誰のためのデザインなのかを明確にすることも重要です。 ターゲット層によって、デザインのコンセプトも変わってきます。 例えば、若い世代向けのモダンなデザインと、高齢者向けの快適で安全なデザインでは、コンセプトも大きく異なるはずです。

4. キーワードを設定する

あなたのデザインを表現するキーワードを3つから5つほど選びましょう。 例えば、「シンプル」「ナチュラル」「温もり」「洗練」「機能性」などです。 これらのキーワードを常に意識することで、デザインの一貫性を保つことができます。
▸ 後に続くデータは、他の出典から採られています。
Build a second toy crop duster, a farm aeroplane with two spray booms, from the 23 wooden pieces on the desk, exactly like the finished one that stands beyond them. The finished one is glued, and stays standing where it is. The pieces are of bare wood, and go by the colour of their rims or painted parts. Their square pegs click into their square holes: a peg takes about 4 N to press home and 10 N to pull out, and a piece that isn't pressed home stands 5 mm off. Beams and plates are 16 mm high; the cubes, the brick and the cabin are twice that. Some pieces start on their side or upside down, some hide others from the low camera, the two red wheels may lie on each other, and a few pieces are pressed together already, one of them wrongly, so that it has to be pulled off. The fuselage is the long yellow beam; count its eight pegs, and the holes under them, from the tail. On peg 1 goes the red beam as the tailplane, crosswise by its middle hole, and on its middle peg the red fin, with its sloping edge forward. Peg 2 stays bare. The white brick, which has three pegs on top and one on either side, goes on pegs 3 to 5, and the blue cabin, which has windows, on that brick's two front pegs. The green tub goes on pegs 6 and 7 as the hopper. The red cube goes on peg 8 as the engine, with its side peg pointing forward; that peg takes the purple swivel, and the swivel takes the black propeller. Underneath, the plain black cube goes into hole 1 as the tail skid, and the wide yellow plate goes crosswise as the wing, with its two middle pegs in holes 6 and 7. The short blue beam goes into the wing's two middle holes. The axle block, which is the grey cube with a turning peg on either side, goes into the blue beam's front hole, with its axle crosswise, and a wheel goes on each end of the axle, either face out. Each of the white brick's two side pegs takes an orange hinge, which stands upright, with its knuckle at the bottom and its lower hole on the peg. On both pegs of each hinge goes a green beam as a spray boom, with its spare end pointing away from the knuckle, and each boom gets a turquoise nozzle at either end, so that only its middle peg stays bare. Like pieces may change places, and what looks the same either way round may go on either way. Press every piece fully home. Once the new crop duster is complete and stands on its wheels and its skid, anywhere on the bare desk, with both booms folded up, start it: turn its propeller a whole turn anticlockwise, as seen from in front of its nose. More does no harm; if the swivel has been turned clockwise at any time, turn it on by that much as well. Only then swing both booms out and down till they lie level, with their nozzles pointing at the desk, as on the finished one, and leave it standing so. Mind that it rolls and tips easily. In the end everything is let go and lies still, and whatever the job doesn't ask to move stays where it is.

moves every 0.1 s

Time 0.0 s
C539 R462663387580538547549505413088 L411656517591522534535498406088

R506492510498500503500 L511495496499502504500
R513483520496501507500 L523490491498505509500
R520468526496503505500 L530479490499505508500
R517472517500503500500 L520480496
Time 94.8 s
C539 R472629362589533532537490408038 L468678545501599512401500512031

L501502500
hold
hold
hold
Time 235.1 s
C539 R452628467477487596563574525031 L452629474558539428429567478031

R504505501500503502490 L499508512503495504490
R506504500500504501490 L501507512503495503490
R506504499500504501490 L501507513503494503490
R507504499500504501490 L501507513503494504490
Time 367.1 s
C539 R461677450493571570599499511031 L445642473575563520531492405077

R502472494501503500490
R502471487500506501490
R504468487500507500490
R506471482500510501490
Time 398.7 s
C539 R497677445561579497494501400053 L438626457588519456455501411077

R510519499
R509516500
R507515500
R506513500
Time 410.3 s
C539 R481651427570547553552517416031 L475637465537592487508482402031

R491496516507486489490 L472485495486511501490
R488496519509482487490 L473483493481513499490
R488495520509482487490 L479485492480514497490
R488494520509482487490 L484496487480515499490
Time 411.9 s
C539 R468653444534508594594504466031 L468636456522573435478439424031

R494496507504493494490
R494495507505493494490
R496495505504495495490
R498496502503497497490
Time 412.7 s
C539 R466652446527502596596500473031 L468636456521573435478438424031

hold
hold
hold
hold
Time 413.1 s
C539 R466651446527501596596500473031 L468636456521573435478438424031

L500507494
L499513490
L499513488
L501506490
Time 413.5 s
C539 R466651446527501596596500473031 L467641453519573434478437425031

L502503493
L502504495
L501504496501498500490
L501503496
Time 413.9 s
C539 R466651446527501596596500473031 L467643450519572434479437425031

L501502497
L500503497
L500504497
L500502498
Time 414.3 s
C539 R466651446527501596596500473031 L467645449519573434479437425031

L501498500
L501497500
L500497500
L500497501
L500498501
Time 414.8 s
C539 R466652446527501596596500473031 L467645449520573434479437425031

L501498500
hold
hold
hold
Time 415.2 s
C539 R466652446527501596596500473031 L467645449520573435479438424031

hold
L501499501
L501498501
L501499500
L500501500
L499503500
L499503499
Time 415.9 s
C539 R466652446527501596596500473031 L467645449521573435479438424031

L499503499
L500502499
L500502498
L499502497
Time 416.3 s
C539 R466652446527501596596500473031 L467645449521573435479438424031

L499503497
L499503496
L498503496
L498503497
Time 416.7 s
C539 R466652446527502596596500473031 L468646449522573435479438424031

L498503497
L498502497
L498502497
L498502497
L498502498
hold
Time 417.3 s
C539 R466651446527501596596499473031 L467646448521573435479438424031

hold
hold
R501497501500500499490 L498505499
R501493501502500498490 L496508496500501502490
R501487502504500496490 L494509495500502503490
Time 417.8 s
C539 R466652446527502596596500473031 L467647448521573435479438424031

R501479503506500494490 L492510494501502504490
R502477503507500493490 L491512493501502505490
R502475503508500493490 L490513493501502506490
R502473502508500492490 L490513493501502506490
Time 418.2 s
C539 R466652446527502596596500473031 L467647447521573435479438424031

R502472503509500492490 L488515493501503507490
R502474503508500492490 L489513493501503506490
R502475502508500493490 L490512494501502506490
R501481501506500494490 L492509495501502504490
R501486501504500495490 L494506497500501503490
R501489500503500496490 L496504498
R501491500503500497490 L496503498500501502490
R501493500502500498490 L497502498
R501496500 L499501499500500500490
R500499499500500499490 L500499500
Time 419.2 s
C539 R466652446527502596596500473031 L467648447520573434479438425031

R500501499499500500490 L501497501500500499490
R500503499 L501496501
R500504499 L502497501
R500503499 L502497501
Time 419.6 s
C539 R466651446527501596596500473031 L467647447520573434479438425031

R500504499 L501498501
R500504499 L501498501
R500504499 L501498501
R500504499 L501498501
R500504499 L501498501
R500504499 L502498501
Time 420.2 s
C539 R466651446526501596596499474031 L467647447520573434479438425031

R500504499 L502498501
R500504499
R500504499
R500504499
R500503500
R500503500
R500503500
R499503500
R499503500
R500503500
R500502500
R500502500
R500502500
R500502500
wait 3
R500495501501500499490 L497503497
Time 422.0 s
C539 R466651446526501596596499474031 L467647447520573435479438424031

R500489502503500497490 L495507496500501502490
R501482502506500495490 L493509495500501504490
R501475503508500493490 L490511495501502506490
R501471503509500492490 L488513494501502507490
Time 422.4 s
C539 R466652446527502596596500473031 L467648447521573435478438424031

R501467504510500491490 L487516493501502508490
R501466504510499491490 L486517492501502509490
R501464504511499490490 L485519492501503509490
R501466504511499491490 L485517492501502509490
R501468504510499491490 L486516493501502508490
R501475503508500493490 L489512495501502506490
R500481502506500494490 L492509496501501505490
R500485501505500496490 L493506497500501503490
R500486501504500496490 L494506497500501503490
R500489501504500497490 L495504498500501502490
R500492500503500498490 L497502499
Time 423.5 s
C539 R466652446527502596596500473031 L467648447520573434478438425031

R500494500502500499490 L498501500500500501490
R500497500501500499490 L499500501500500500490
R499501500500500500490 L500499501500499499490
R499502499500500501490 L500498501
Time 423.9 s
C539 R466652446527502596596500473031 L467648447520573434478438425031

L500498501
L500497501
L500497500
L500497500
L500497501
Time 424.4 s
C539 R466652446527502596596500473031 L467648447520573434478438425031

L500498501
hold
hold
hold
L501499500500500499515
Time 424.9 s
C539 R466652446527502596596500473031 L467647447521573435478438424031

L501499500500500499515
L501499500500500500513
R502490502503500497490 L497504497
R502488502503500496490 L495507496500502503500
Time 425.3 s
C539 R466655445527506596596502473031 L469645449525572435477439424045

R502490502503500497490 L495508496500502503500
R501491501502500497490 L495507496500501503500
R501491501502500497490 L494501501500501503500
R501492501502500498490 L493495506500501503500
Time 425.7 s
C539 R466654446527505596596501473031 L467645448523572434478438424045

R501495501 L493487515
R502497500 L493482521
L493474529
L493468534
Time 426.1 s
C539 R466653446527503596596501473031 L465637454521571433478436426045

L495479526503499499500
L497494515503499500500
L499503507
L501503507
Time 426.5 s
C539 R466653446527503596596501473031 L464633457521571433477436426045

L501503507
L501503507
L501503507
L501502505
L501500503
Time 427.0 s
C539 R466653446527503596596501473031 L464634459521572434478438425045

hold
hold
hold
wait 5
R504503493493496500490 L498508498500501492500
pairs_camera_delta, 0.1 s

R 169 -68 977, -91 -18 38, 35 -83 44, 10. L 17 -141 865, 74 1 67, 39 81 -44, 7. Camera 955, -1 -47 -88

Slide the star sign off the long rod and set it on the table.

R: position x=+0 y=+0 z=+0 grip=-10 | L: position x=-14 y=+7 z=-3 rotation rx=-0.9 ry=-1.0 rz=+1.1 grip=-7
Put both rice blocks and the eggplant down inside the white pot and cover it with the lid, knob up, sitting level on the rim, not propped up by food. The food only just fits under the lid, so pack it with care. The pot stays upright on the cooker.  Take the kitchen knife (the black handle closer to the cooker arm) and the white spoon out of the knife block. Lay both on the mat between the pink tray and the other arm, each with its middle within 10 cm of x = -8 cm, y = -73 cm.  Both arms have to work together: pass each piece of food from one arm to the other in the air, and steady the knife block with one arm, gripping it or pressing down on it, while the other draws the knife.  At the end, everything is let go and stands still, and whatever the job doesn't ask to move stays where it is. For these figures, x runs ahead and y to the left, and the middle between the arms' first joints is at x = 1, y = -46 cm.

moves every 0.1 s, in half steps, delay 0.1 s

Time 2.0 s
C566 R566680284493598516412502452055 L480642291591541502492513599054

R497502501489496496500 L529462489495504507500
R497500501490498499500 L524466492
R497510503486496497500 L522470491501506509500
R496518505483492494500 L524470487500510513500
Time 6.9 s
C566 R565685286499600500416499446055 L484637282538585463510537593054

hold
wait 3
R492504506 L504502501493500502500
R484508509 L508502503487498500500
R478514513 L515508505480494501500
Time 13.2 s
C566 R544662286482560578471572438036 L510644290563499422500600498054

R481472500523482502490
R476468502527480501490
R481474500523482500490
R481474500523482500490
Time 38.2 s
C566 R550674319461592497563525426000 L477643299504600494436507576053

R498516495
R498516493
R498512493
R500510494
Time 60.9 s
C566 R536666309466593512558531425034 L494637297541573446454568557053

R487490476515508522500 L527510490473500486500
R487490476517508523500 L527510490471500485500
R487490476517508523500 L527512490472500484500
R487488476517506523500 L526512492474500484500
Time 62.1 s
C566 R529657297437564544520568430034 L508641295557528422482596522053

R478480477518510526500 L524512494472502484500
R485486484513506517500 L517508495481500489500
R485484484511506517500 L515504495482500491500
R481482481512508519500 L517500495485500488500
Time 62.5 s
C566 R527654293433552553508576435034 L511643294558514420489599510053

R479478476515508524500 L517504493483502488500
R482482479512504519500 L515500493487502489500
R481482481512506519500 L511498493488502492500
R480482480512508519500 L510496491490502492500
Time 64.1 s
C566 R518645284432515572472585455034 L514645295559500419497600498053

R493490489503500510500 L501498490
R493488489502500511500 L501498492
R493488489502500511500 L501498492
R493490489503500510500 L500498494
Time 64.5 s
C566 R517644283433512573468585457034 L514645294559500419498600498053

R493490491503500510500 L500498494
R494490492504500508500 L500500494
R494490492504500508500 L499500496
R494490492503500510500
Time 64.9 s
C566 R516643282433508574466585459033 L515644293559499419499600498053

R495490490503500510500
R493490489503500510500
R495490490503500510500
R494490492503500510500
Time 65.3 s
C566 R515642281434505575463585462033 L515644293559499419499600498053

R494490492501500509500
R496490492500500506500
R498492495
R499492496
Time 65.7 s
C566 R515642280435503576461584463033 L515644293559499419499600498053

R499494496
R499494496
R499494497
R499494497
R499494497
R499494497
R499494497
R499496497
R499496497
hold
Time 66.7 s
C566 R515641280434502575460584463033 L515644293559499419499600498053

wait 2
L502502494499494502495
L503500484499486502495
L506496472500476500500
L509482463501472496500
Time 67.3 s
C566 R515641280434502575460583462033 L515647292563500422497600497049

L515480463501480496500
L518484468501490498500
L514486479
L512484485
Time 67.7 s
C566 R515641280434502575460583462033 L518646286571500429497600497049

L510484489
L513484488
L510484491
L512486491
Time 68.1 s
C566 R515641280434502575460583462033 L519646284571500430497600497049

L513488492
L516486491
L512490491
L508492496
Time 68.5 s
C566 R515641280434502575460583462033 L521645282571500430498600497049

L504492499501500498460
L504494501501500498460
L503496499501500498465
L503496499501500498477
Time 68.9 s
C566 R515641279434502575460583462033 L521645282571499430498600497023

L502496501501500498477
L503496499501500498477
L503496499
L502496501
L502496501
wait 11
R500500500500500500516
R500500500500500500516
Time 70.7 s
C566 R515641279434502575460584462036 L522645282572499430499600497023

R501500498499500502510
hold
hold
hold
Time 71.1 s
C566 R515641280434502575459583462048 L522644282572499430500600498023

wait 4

具体的な事例:感覚をコンセプトに昇華させたデザイナー

多くの著名なデザイナーは、明確なコンセプトを提示しているわけではありません。しかし、彼らの作品には、一貫した美意識や哲学が感じられます。例えば、建築家の隈研吾氏は、日本の伝統的な木造建築の技術と現代的なデザインを融合させた独特のスタイルで知られています。彼の作品には、「自然との調和」「素材の美しさ」「繊細な技術」といった要素が共通して見られます。これは、彼自身の「感覚」を長年の経験と探求を通して、明確なデザイン哲学として昇華させた結果と言えるでしょう。

専門家の視点:感覚とコンセプトのバランス

インテリアデザイナーとして活躍されている山田先生に、この問題についてお話を伺いました。山田先生は、長年数々のプロジェクトを手掛け、多くの賞を受賞されています。 山田先生:「確かに、明確なコンセプトは重要です。しかし、それは『型にはまったデザイン』を意味するものではありません。あなたの『感覚』を大切にすることは素晴らしいことです。その感覚を言葉で表現し、それを軸にデザインを進めていくことで、オリジナリティあふれる作品を生み出せるはずです。重要なのは、感覚とコンセプトのバランスです。感覚をベースに、コンセプトを構築し、それを具体的に表現していく。その過程で、新たな発見やインスピレーションが生まれることもあります。」

実践的なアドバイス:ポートフォリオ作成と発信

自分のデザインを客観的に評価し、改善していくためには、ポートフォリオを作成し、積極的に発信することが重要です。 オンラインポートフォリオを作成し、あなたのデザイン作品を公開しましょう。 作品一つ一つに、デザインコンセプトや制作過程、使用した素材などを丁寧に説明することで、あなたのデザインに対する理解を深めることができます。 また、SNSなどを活用して、あなたのデザインを発信することで、フィードバックを得たり、新たなクライアントとの出会いを生み出すことも可能です。

まとめ:感覚とコンセプトの融合

「確固たるコンセプト」は、あなたのデザインを成功に導くための重要な要素です。しかし、それはあなたの「感覚」を否定するものではありません。 あなたの「美しいと感じる形」という感覚を起点に、それを言葉で表現し、明確なコンセプトとして昇華させることで、あなた独自の、魅力的なデザインを生み出せるはずです。 インスピレーション源の特定、デザインの特徴分析、ターゲット層の明確化、そしてキーワードの設定を通して、あなたの「感覚」をコンセプトに変換し、それを実践していきましょう。